RNA drugs moved fast during the pandemic, but designing them is still a slow and manual process. Small sequence choices can break translation, shorten half-life, trip innate immunity, or miss the right tissue. Teams run long assay cycles to tune those trade-offs, and too many molecules underperform in vivo.
Today Therna Biosciences is emerging from stealth to change that with an AI platform that treats RNA like software. To achieve that mission, the company raised $10 million in seed funding from top investors including AIX Ventures, Pear VC, and Fusion Fund.
The pitch: a lab-in-the-loop workflow that learns how sequence drives function, then designs programmable RNA with better translation, durability, immune evasion, and tissue-specific expression, the four dials that matter most for real drugs.
“RNA-based medicine is poised to significantly improve the way we fight disease,” says Krish Ramadurai, life sciences partner at AIX Ventures. “Therna’s lab-in-the-loop approach and proprietary functional RNA models give the company a clear edge to engineer better RNA medicines, faster.” It’s a tidy summary of the strategy: pair wet-lab data with generative models and iterate quickly until the platform learns stable rules, not just one-off recipes.
Why RNA still resists scale
Most RNA pipelines look like this: pick a target, sketch a sequence, choose modifications and a delivery vehicle, run assays, then try to fix whatever failed, often immunogenicity or poor expression in the tissue that matters. Each loop can take months, and the interplay between immunogenicity, translation dynamics, stability, and tropism is messy. Generic machine-learning models don’t help much because they aren’t trained on the right functional data or they ignore the biological context that makes or breaks a therapeutic.

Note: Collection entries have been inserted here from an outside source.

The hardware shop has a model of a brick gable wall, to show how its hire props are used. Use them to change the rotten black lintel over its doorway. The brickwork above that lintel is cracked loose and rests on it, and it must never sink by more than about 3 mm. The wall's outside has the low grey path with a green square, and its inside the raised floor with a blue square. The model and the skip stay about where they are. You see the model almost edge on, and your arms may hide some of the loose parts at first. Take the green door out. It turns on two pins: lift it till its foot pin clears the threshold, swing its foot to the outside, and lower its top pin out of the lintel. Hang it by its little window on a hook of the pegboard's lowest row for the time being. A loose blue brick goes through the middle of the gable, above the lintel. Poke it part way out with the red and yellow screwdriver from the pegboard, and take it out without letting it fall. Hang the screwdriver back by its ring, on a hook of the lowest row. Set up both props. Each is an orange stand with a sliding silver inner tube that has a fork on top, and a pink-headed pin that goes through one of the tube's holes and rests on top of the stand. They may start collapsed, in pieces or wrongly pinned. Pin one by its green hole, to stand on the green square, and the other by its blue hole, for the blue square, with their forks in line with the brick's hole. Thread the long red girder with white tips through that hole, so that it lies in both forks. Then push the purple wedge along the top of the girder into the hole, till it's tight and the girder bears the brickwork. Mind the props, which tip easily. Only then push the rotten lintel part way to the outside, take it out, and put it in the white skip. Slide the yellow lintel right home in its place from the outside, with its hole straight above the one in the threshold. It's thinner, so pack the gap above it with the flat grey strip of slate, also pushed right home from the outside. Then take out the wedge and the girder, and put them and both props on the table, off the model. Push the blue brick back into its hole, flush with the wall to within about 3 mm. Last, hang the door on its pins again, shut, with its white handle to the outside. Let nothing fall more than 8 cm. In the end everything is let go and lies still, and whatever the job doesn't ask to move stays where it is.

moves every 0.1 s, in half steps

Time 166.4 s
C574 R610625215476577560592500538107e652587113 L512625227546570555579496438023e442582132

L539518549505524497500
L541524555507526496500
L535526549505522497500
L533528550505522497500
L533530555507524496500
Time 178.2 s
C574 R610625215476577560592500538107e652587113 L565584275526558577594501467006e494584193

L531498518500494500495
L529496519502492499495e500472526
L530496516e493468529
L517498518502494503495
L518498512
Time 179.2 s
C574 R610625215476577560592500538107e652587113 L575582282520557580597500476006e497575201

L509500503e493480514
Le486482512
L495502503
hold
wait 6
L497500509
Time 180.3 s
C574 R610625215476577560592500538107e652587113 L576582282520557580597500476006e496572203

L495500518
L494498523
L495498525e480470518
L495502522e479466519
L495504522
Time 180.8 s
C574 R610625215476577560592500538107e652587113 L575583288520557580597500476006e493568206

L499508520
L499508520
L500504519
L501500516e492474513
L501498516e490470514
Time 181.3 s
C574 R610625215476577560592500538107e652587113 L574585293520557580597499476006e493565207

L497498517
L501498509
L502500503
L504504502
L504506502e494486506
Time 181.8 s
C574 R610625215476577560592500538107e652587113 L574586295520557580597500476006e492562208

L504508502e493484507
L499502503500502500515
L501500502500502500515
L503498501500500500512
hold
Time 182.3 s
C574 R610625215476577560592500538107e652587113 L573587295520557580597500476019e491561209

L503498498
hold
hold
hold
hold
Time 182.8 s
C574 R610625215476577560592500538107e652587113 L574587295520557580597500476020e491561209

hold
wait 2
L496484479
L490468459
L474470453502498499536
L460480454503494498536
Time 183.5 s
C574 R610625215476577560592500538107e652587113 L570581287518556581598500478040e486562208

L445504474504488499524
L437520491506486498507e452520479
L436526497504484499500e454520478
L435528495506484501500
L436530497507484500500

“AI is reaching an inflection point in its application to biological design,” said Nazli Azimi, Ph.D., co-founder and CEO of Therna. “At Therna, we have created a platform that radically accelerates the development of RNA medicines, enabling a lab-in-the-loop cycle that produces better molecules, with fewer iterations. Our deep expertise in drug development and clinical strategy gives us a clear path to translate these discoveries into meaningful clinical impact.”
World class founding team
Therna was co-founded by Nazli Azimi, Ph.D., a serial biotech entrepreneur with deep development experience, and Hani Goodarzi, Ph.D., a UCSF and Arc Institute scientist with a decade-plus in RNA biology and generative methods. Around them is a group of researchers and advisors drawn from the NIH, Princeton, Illumina, AbbVie, and Flagship Pioneering. =
The investors see a market opening. RNA has moved beyond vaccines into rare disease, oncology, and ex vivo cell engineering, but many programs stall on the same knobs Therna wants to tune. If Therna can consistently shorten design-to-data cycles and reduce in vivo surprises, it earns a seat at the table across modalities.
Therna is part of a broader shift: use AI not as a veneer, but as the engine of design, welded to experiments that update the model fast. If Therna can turn RNA into something programmable, with predictable control over translation, durability, immune visibility, and tissue expression, it could make development faster, cheaper, and less brittle. That’s the kind of leverage the field needs.
For now, the company has cash, a defined platform, early target areas, and an investor group aligned on pace. The next year will show whether Therna’s lab-in-the-loop loop produces candidates that hold up beyond the bench, and whether “programmable RNA” becomes a reality.